If your initial loss is wildly different from this, something is wrong. Much lower than expected? Your model has some bias toward certain classes before training — possibly leaking information, or the last layer bias is initialized badly. Much higher? Your loss function is computing something unexpected. I once saw an initial loss of 47.0 for a 10-class problem. Turned out the model output was being passed through a softmax before CrossEntropyLoss, which applies log-softmax internally. The double softmax compressed the probabilities, making the log-probability much more negative than expected.

# Sanity check: initial loss
model.eval()
with torch.no_grad():
    logits = model(inputs)
    loss = criterion(logits, labels)
    print(f"Initial loss: {loss.item():.4f}")
    print(f"Expected for {num_classes} classes: {torch.log(torch.tensor(num_classes, dtype=torch.float)).item():.4f}")
    print(f"Logit stats: mean={logits.mean():.4f}, std={logits.std():.4f}")
    # Logits should have mean near 0 and moderate std if initialization is reasonable

Step 3: The Learning Rate Finder

Leslie Smith (2017) proposed a brilliant technique: instead of guessing the learning rate, sweep across a wide range and let the data tell you. Start with a tiny learning rate (like 1e-7), and increase it exponentially each batch until it reaches a large value (like 1.0 or 10.0). Record the loss at each step. Plot loss vs learning rate on a log scale. The optimal learning rate is roughly 10x below the point where the loss is lowest before it starts to diverge.

import math

def lr_finder(model, train_loader, criterion, start_lr=1e-7, end_lr=1.0, num_steps=200):
    """Sweep learning rate from start_lr to end_lr, record loss at each step."""
    optimizer = torch.optim.SGD(model.parameters(), lr=start_lr)
    lr_mult = (end_lr / start_lr) ** (1 / num_steps)

    lrs, losses = [], []
    best_loss = float('inf')
    avg_loss = 0.0
    beta = 0.98  # smoothing factor

    model.train()
    data_iter = iter(train_loader)

    for step in range(num_steps):
        try:
            inputs, labels = next(data_iter)
        except StopIteration:
            data_iter = iter(train_loader)
            inputs, labels = next(data_iter)

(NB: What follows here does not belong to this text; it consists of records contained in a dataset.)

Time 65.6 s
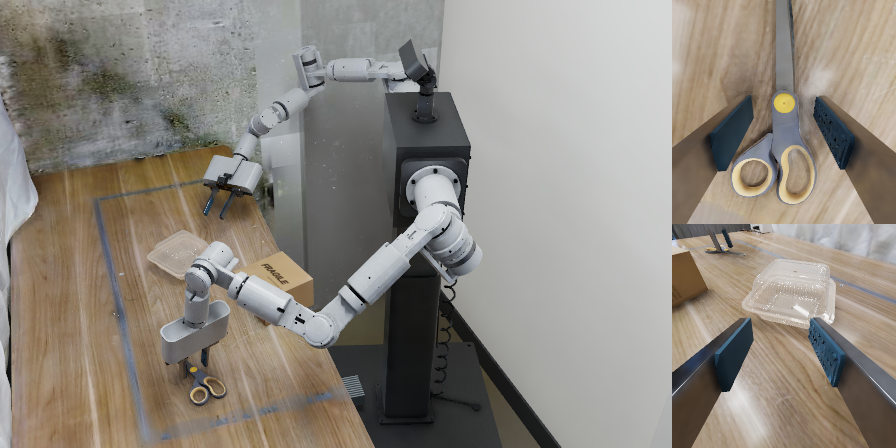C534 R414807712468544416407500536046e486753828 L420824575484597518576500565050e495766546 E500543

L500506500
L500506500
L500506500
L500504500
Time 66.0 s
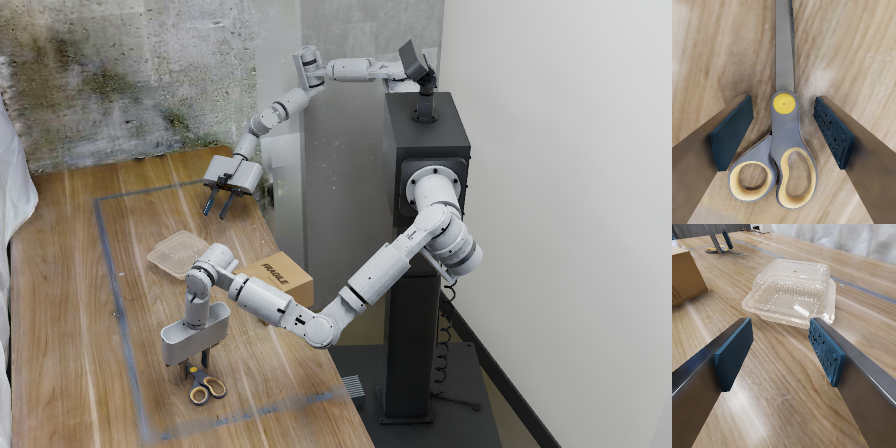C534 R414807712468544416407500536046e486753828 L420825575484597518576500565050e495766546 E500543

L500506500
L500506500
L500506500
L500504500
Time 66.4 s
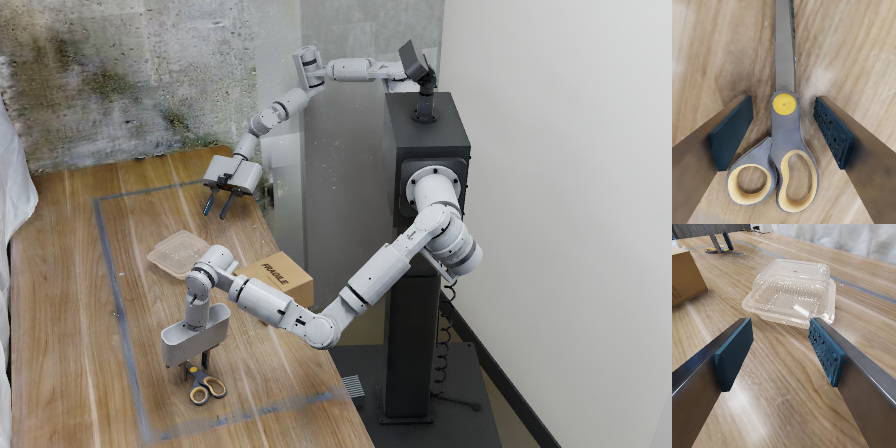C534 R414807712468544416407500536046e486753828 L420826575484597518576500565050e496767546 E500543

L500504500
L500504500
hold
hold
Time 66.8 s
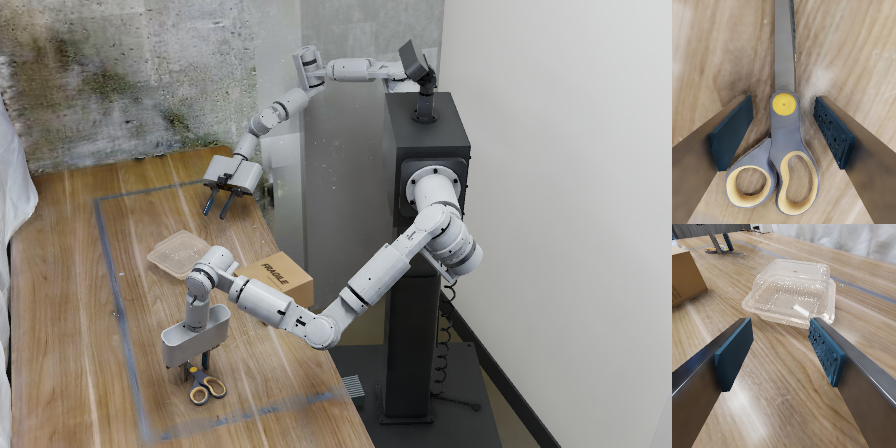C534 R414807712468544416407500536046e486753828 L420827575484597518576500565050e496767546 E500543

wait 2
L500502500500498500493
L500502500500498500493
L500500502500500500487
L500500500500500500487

        optimizer.zero_grad()
        logits = model(inputs)
        loss = criterion(logits, labels)
        loss.backward()
        optimizer.step()

        # Exponential smoothing
        avg_loss = beta * avg_loss + (1 - beta) * loss.item()
        smoothed_loss = avg_loss / (1 - beta ** (step + 1))

        # Stop if loss is diverging
        if step > 10 and smoothed_loss > 4 * best_loss:
            break

        if smoothed_loss < best_loss:
            best_loss = smoothed_loss

        current_lr = start_lr * (lr_mult ** step)
        lrs.append(current_lr)
        losses.append(smoothed_loss)

        # Update LR for next step
        for param_group in optimizer.param_groups:
            param_group['lr'] *= lr_mult

    return lrs, losses
    # Plot lrs (log scale) vs losses
    # Pick LR about 10x below the minimum loss point

For our sentiment classifier with Adam, the learning rate finder typically shows loss decreasing from around 1e-5, reaching a minimum around 1e-3 to 3e-3, then diverging rapidly above 1e-2. So we'd pick something like 1e-3 to 3e-4. This isn't the final answer — the optimal LR depends on batch size, model size, and warmup schedule — but it gets you in the right ballpark immediately instead of wasting runs on LR=0.1 (diverges) or LR=1e-6 (trains but barely moves).

Step 4: Gradient Health Checks

If the model is training but something feels off — loss is stagnant, convergence is glacially slow, or the model isn't learning certain features — it's time to look at the gradients directly.

def check_gradient_health(model):
    """Print gradient statistics per layer — the training vital signs."""
    for name, param in model.named_parameters():
        if param.grad is not None:
            grad = param.grad
            print(f"{name:40s} | "
                  f"grad mean={grad.mean().item():+.2e}, "
                  f"grad std={grad.std().item():.2e}, "
                  f"grad norm={grad.norm().item():.2e}, "
                  f"param norm={param.norm().item():.2e}")
        else:
            print(f"{name:40s} | NO GRADIENT")

# Call after loss.backward() but before optimizer.step()
loss.backward()
check_gradient_health(model)
optimizer.step()

What to look for: NO GRADIENT on any parameter means that parameter is disconnected from the loss. It's either frozen (requires_grad=False), or there's a computational graph break somewhere — maybe you called .detach() or .item() or .numpy() on an intermediate tensor, severing the autograd chain. Gradient norms near zero on early layers but healthy on later layers means vanishing gradients — the signal is dying as it flows backward through the network. Gradient norms that are wildly different across layers (e.g., 1e-8 for early layers, 1e+3 for later layers) suggest the network needs better initialization, normalization layers, or gradient clipping.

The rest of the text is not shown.